Я заказала миску зеленого салата и тарелку картошки фри — два пункта в меню, которые были достаточно дешевы и удовлетворяли мои самые глубинные желания.

Трина, Стейси, Брент и я поужинали в баре, примыкавшем к магазину в Белдене. После того как я расплатилась за душ, стирку, лимонад, пару закусок и разных мелочей, у меня осталось что-то около четырнадцати долларов. Я заказала миску зеленого салата и тарелку картошки фри — два пункта в меню, которые были достаточно дешевы и удовлетворяли мои самые глубинные желания, расходившиеся в двух противоположных направлениях: мне хотелось одновременно свежего и хорошо прожаренного. Все это вместе обошлось мне в пять долларов, так что теперь у меня осталось девять, чтобы продержаться на маршруте до следующей коробки с припасами. Она ждала меня в 215 километрах отсюда, в государственном Мемориальном парке «Водопады МакАртур-Барни». Там был магазин товаров по сниженным ценам, который позволял туристам, путешествующим по МТХ, воспользоваться им как пунктом пополнения припасов. Я уныло пила свою воду со льдом, пока другие потягивали пиво. За едой мы обсуждали предстоящий отрезок маршрута. Судя по всему, значительные участки его были блокированы снегом. Симпатичный бармен услышал наш разговор и подошел, чтобы сказать нам, будто ходят слухи, что национальный парк Лассен-Волканик по-прежнему погребен под пятью метрами снега. На дорогах проводятся взрывные работы, чтобы открыть их хотя бы ненадолго во время туристического сезона.
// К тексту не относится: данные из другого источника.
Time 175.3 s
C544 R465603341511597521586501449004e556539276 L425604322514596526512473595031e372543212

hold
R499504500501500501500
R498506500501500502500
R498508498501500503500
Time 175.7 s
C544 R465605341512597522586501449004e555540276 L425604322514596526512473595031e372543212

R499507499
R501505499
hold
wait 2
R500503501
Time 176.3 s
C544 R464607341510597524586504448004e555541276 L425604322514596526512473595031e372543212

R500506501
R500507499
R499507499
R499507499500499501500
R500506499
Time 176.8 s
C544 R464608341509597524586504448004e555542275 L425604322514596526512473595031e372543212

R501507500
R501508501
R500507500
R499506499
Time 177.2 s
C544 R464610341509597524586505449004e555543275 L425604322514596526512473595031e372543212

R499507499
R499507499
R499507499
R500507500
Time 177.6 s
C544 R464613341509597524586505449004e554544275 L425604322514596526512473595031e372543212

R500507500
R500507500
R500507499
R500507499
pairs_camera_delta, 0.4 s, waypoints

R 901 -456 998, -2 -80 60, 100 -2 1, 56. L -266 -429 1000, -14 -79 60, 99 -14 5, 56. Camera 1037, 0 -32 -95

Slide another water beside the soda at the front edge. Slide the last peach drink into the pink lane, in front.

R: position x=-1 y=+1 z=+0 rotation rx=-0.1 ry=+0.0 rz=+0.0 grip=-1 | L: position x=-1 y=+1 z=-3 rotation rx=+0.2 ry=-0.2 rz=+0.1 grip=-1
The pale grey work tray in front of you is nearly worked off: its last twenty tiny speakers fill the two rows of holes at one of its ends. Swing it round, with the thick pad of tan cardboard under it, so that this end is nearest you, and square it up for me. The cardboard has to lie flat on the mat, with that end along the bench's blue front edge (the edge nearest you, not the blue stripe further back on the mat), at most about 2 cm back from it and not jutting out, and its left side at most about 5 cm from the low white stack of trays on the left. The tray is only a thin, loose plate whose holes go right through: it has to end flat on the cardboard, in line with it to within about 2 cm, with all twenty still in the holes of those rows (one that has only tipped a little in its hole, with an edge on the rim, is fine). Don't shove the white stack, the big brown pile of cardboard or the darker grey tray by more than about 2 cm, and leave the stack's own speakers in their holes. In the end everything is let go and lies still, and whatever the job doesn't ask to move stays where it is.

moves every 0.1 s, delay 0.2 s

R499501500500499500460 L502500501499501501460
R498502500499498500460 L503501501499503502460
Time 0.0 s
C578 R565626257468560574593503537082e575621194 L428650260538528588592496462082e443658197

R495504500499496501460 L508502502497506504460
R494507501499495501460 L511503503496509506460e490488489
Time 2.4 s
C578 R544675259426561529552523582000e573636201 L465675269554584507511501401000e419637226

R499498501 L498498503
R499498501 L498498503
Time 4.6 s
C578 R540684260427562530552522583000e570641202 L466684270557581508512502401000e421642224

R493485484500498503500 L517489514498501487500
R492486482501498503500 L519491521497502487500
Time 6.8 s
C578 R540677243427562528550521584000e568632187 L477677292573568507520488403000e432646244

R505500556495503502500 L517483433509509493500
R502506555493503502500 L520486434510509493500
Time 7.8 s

— Не желаете выпить чего-нибудь покрепче? — спросил он меня, поймав мой взгляд. — За счет заведения, — добавил бармен, заметив мое замешательство.

Он принес мне бокал холодного пино гри, наполненный по самый ободок. Отпивая его маленькими глотками, я почувствовала мгновенное головокружение от удовольствия — точно такое же, как накануне вечером, когда пила «гавайскую отвертку». К тому времени как принесли счет, мы решили, что, выйдя утром из Белдена, будем придерживаться дорог, проделанных внедорожниками и расположенных на самых малых высотах. Потом пройдем около 80 километров по МТХ, после чего поймаем попутку, минуем занесенный снегом отрезок маршрута в национальном парке и вновь встанем на тропу в месте, которое называлось Олд-Стейшен.

Мне пришло в голову, что с тех пор как встала на маршрут, я ни разу не заплакала. Как такое может быть? Это казалось невозможным, но так и было.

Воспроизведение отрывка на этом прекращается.